Die Gleichstellung von trans- und intersexuellen Menschen ist mir ein wichtiges Anliegen. Im Koalitionsvertrag heißt es dazu: „Wir verurteilen Homophobie und Transphobie und werden entschieden dagegen vorgehen.“ Ich habe aus diesem Grund im Familienministerium erstmals in der Geschichte der Bundesregierung ein eigenes Fachreferat eingerichtet, das zuständig ist für gleichgeschlechtliche Lebensweisen und Geschlechtsidentität. Als Bundesfamilienministerin koordiniere ich eine Arbeitsgruppe, in der alle Ministerien an einen Tisch geholt wurden, in deren Zuständigkeitsbereich auch Fragen der Geschlechtsidentität fallen, wie zum Beispiel das Bundesministerium des Innern, das Bundesministerium der Justiz und für Verbraucherschutz und das Bundesministerium für Gesundheit. Hier sollen die vielfältigen Problemlagen durch den Austausch mit Fachpersonen und Interessenvertretungen beleuchtet oder Gesetzesvorschläge diskutiert werden. Zwei Rechtsgutachten sollen darüber hinaus Hinweise auf er forderliche Gesetzesänderungen liefern. Neben der Gleichstellungspolitik brauchen wir auch Unterstützungsstrukturen und Beratungsangebote. Am wichtigsten aber ist, dass sich in den Köpfen etwas bewegt. Darum setze ich auch auf Sensibilisierung und Aufklärung. Hier sind nicht nur die Öffentlichkeit und Zivilgesellschaft gefragt, sondern beispielsweise klare Statements von Unternehmensführungen, dass Ausgrenzung und Stigmatisierung nicht gewollt werden.
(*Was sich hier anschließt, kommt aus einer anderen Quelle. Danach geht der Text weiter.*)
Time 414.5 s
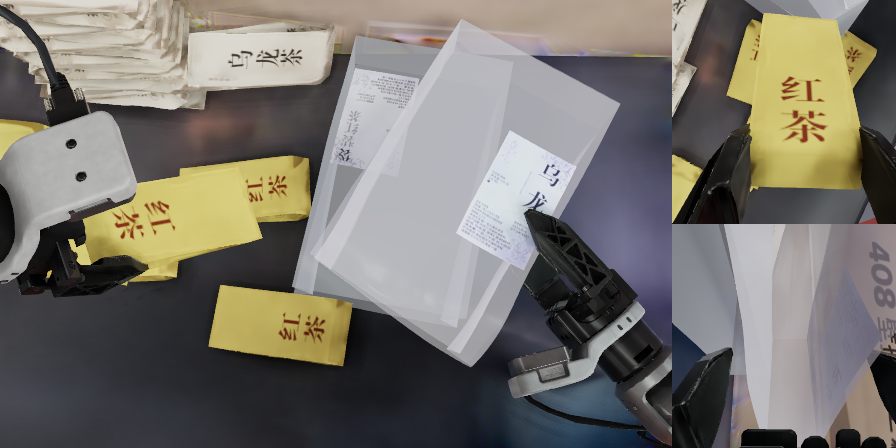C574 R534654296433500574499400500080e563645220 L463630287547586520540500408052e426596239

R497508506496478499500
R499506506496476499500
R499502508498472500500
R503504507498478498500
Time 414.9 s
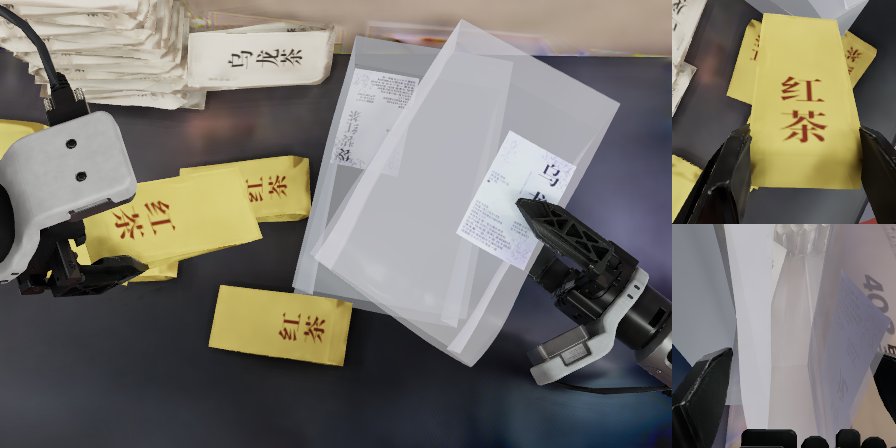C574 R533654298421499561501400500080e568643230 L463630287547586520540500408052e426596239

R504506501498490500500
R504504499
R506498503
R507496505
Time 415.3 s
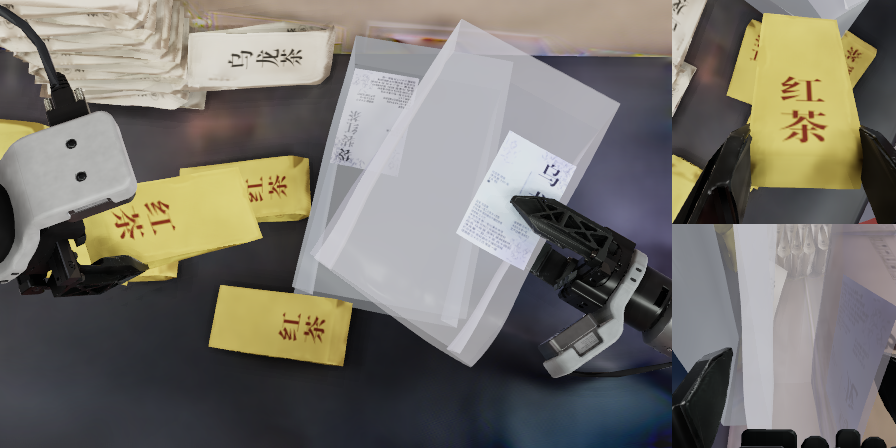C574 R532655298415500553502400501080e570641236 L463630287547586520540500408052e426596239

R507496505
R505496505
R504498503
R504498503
Schon ganz einfache Maßnahmen, wie zum Beispiel die Umwidmung zumindest einer Toilette zur sogenannten Unisex-Toilette, hilft transsexuellen Menschen aus einer unangenehmen Bedrängnis und kann zu wirklicher Gleichstellung beitragen.
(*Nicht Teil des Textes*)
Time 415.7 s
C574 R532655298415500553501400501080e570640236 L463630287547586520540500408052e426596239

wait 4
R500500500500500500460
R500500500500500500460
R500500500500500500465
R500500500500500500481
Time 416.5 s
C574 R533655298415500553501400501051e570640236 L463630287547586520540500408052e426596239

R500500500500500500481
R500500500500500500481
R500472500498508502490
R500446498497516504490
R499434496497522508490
Glauben Sie, dass Sie den Posten der Familienministerin auch dann innehaben würden, wenn Sie inter- oder transsexuell wären?
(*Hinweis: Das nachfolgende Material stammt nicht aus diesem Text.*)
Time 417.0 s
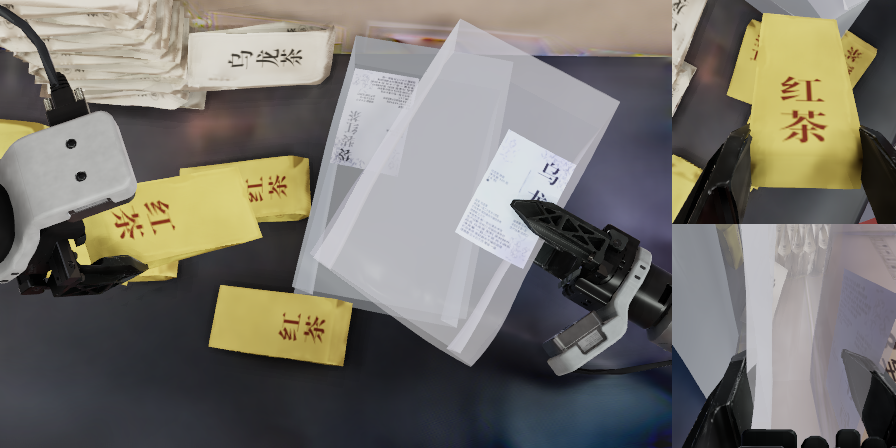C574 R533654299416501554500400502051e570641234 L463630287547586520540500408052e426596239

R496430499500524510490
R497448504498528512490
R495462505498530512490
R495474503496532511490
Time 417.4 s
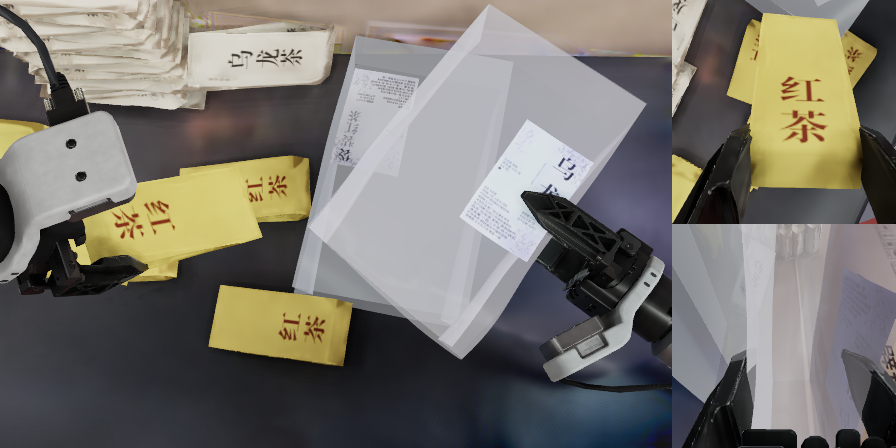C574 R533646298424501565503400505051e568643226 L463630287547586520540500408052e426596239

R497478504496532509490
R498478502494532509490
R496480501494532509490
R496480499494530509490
Ich würde es mir sehr wünschen, dass das Amt der Familienministerin nur von fachlichen und politischen Fähigkeiten und nicht vom Geschlecht und von der Geschlechtsidentität abhängig ist. Aber geoutete trans- und intersexuelle Menschen berichten ja immer wieder, dass sie es im Berufsleben noch sehr schwer haben und oftmals auf ihre Geschlechtsidentität reduziert werden. Genauso wie es für alle politischen und unternehmerischen Führungsaufgaben irrelevant sein sollte, ob ich eine Frau und Mutter bin, sollte es jedoch auch egal sein, ob ich trans- oder intersexuell bin.